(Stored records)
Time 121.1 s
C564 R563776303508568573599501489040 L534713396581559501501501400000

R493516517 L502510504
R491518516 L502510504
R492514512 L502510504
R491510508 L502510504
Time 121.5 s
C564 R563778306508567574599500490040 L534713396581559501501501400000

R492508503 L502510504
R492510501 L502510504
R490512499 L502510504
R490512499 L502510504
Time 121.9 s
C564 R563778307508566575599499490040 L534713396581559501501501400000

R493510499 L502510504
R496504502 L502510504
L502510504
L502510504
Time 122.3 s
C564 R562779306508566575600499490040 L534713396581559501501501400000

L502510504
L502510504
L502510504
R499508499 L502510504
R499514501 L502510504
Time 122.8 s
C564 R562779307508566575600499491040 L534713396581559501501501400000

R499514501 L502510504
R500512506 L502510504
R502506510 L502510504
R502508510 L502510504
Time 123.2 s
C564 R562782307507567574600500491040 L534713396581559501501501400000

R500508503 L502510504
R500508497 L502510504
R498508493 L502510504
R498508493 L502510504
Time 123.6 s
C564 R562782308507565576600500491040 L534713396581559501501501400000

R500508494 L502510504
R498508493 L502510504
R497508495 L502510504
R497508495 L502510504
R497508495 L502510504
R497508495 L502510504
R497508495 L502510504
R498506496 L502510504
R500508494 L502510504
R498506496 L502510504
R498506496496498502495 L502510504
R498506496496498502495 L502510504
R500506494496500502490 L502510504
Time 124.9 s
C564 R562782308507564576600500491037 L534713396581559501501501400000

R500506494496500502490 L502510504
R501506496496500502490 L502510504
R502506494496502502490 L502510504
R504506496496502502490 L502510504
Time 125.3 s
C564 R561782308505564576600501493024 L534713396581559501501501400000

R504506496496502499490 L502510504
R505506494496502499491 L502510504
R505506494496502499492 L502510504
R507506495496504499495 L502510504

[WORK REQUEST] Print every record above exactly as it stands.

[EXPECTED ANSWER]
Time 121.1 s
C564 R563776303508568573599501489040 L534713396581559501501501400000

R493516517 L502510504
R491518516 L502510504
R492514512 L502510504
R491510508 L502510504
Time 121.5 s
C564 R563778306508567574599500490040 L534713396581559501501501400000

R492508503 L502510504
R492510501 L502510504
R490512499 L502510504
R490512499 L502510504
Time 121.9 s
C564 R563778307508566575599499490040 L534713396581559501501501400000

R493510499 L502510504
R496504502 L502510504
L502510504
L502510504
Time 122.3 s
C564 R562779306508566575600499490040 L534713396581559501501501400000

L502510504
L502510504
L502510504
R499508499 L502510504
R499514501 L502510504
Time 122.8 s
C564 R562779307508566575600499491040 L534713396581559501501501400000

R499514501 L502510504
R500512506 L502510504
R502506510 L502510504
R502508510 L502510504
Time 123.2 s
C564 R562782307507567574600500491040 L534713396581559501501501400000

R500508503 L502510504
R500508497 L502510504
R498508493 L502510504
R498508493 L502510504
Time 123.6 s
C564 R562782308507565576600500491040 L534713396581559501501501400000

R500508494 L502510504
R498508493 L502510504
R497508495 L502510504
R497508495 L502510504
R497508495 L502510504
R497508495 L502510504
R497508495 L502510504
R498506496 L502510504
R500508494 L502510504
R498506496 L502510504
R498506496496498502495 L502510504
R498506496496498502495 L502510504
R500506494496500502490 L502510504
Time 124.9 s
C564 R562782308507564576600500491037 L534713396581559501501501400000

R500506494496500502490 L502510504
R501506496496500502490 L502510504
R502506494496502502490 L502510504
R504506496496502502490 L502510504
Time 125.3 s
C564 R561782308505564576600501493024 L534713396581559501501501400000

R504506496496502499490 L502510504
R505506494496502499491 L502510504
R505506494496502499492 L502510504
R507506495496504499495 L502510504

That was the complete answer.